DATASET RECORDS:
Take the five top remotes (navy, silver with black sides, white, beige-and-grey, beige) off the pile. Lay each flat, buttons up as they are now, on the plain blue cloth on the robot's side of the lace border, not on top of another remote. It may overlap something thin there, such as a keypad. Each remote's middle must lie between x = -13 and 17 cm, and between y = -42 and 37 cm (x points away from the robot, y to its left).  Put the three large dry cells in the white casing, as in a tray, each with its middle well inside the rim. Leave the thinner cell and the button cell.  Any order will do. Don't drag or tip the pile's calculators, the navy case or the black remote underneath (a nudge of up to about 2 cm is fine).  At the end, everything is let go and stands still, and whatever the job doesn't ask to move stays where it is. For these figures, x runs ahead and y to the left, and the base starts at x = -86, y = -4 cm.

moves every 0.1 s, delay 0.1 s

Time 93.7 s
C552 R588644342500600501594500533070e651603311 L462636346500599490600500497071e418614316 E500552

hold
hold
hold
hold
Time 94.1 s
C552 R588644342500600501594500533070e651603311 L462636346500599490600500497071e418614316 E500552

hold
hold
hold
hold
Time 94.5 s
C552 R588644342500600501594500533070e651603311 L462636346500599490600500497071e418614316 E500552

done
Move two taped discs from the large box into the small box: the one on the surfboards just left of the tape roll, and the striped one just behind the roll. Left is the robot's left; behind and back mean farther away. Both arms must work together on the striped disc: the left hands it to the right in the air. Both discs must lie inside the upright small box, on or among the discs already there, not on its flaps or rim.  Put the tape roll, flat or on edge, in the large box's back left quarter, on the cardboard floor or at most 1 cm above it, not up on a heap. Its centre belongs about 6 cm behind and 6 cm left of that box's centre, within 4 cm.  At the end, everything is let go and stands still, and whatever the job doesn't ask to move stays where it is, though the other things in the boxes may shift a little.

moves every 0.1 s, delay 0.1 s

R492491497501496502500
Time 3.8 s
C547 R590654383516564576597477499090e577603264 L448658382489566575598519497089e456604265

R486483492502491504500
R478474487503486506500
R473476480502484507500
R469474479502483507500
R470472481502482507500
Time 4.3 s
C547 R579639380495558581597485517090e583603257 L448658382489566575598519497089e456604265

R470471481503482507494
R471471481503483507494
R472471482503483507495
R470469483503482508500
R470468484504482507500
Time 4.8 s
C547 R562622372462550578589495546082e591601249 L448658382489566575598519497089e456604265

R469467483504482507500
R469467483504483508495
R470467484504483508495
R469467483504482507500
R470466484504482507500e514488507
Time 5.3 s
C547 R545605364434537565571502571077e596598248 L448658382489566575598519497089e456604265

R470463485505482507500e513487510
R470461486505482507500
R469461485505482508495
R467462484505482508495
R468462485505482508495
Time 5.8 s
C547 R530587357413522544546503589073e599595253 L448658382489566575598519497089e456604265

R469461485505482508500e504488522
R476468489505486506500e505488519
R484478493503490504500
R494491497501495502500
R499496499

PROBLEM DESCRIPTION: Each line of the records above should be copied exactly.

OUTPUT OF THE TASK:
Take the five top remotes (navy, silver with black sides, white, beige-and-grey, beige) off the pile. Lay each flat, buttons up as they are now, on the plain blue cloth on the robot's side of the lace border, not on top of another remote. It may overlap something thin there, such as a keypad. Each remote's middle must lie between x = -13 and 17 cm, and between y = -42 and 37 cm (x points away from the robot, y to its left).  Put the three large dry cells in the white casing, as in a tray, each with its middle well inside the rim. Leave the thinner cell and the button cell.  Any order will do. Don't drag or tip the pile's calculators, the navy case or the black remote underneath (a nudge of up to about 2 cm is fine).  At the end, everything is let go and stands still, and whatever the job doesn't ask to move stays where it is. For these figures, x runs ahead and y to the left, and the base starts at x = -86, y = -4 cm.

moves every 0.1 s, delay 0.1 s

Time 93.7 s
C552 R588644342500600501594500533070e651603311 L462636346500599490600500497071e418614316 E500552

hold
hold
hold
hold
Time 94.1 s
C552 R588644342500600501594500533070e651603311 L462636346500599490600500497071e418614316 E500552

hold
hold
hold
hold
Time 94.5 s
C552 R588644342500600501594500533070e651603311 L462636346500599490600500497071e418614316 E500552

done
Move two taped discs from the large box into the small box: the one on the surfboards just left of the tape roll, and the striped one just behind the roll. Left is the robot's left; behind and back mean farther away. Both arms must work together on the striped disc: the left hands it to the right in the air. Both discs must lie inside the upright small box, on or among the discs already there, not on its flaps or rim.  Put the tape roll, flat or on edge, in the large box's back left quarter, on the cardboard floor or at most 1 cm above it, not up on a heap. Its centre belongs about 6 cm behind and 6 cm left of that box's centre, within 4 cm.  At the end, everything is let go and stands still, and whatever the job doesn't ask to move stays where it is, though the other things in the boxes may shift a little.

moves every 0.1 s, delay 0.1 s

R492491497501496502500
Time 3.8 s
C547 R590654383516564576597477499090e577603264 L448658382489566575598519497089e456604265

R486483492502491504500
R478474487503486506500
R473476480502484507500
R469474479502483507500
R470472481502482507500
Time 4.3 s
C547 R579639380495558581597485517090e583603257 L448658382489566575598519497089e456604265

R470471481503482507494
R471471481503483507494
R472471482503483507495
R470469483503482508500
R470468484504482507500
Time 4.8 s
C547 R562622372462550578589495546082e591601249 L448658382489566575598519497089e456604265

R469467483504482507500
R469467483504483508495
R470467484504483508495
R469467483504482507500
R470466484504482507500e514488507
Time 5.3 s
C547 R545605364434537565571502571077e596598248 L448658382489566575598519497089e456604265

R470463485505482507500e513487510
R470461486505482507500
R469461485505482508495
R467462484505482508495
R468462485505482508495
Time 5.8 s
C547 R530587357413522544546503589073e599595253 L448658382489566575598519497089e456604265

R469461485505482508500e504488522
R476468489505486506500e505488519
R484478493503490504500
R494491497501495502500
R499496499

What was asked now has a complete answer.